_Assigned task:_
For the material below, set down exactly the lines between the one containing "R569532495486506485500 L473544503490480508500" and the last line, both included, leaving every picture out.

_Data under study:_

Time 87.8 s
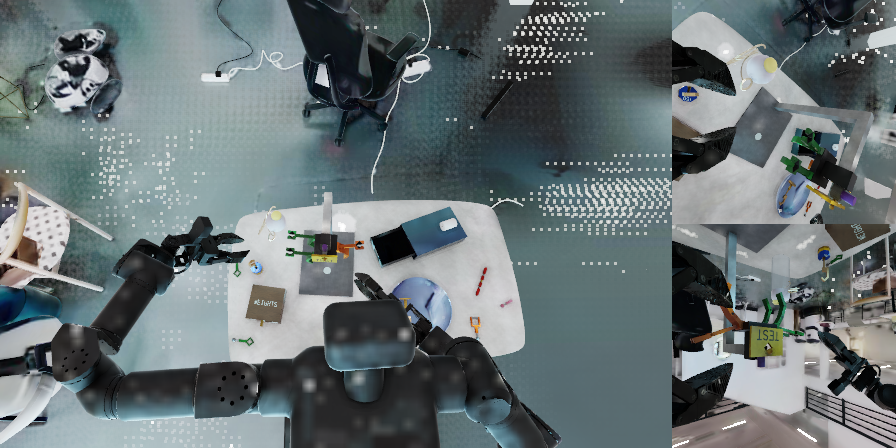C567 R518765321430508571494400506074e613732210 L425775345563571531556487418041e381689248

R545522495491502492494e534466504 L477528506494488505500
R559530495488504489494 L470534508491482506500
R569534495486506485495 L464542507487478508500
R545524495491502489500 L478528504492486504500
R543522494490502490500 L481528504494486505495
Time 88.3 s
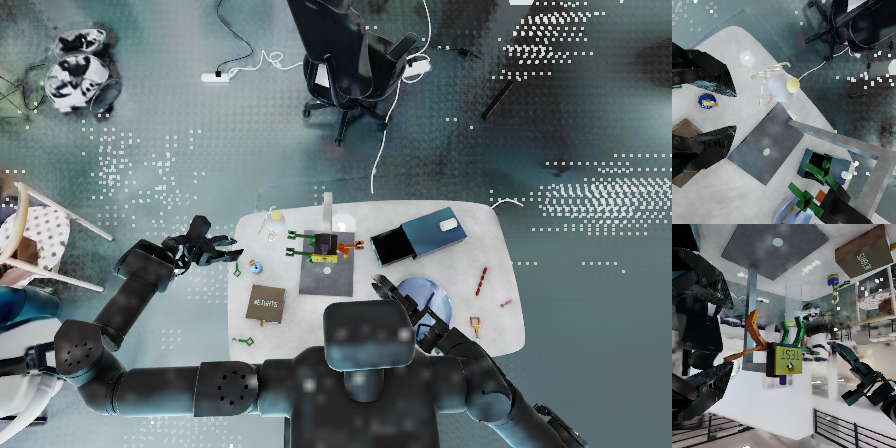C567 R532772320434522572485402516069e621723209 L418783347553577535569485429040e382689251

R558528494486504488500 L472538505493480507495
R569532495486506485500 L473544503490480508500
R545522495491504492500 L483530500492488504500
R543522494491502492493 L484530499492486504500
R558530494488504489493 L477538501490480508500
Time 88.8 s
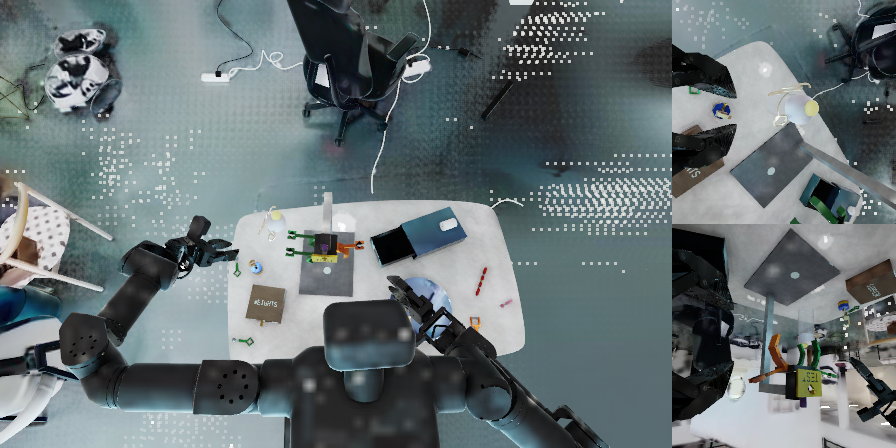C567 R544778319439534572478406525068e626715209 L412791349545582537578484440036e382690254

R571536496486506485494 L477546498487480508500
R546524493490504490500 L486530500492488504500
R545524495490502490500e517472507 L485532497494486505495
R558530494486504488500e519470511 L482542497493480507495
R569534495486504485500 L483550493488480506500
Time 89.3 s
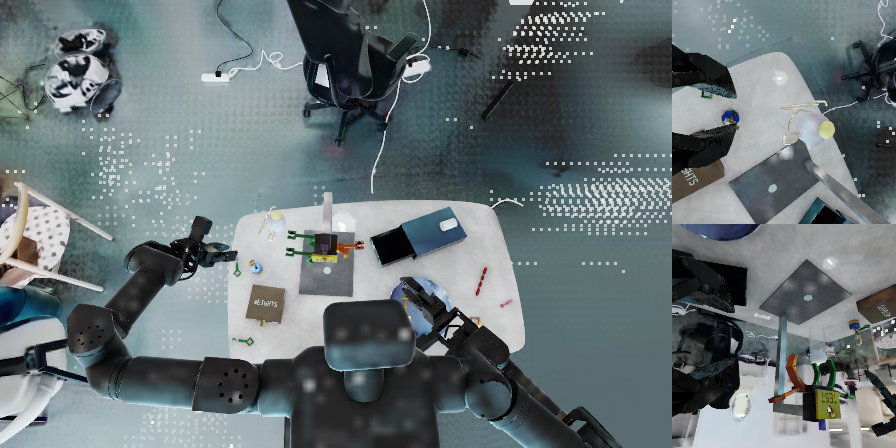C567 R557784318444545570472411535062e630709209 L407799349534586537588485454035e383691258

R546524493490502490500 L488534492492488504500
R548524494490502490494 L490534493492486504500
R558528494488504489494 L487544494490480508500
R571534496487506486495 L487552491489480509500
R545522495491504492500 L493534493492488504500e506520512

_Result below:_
R569532495486506485500 L473544503490480508500
R545522495491504492500 L483530500492488504500
R543522494491502492493 L484530499492486504500
R558530494488504489493 L477538501490480508500
Time 88.8 s
C567 R544778319439534572478406525068e626715209 L412791349545582537578484440036e382690254

R571536496486506485494 L477546498487480508500
R546524493490504490500 L486530500492488504500
R545524495490502490500e517472507 L485532497494486505495
R558530494486504488500e519470511 L482542497493480507495
R569534495486504485500 L483550493488480506500
Time 89.3 s
C567 R557784318444545570472411535062e630709209 L407799349534586537588485454035e383691258

R546524493490502490500 L488534492492488504500
R548524494490502490494 L490534493492486504500
R558528494488504489494 L487544494490480508500
R571534496487506486495 L487552491489480509500
R545522495491504492500 L493534493492488504500e506520512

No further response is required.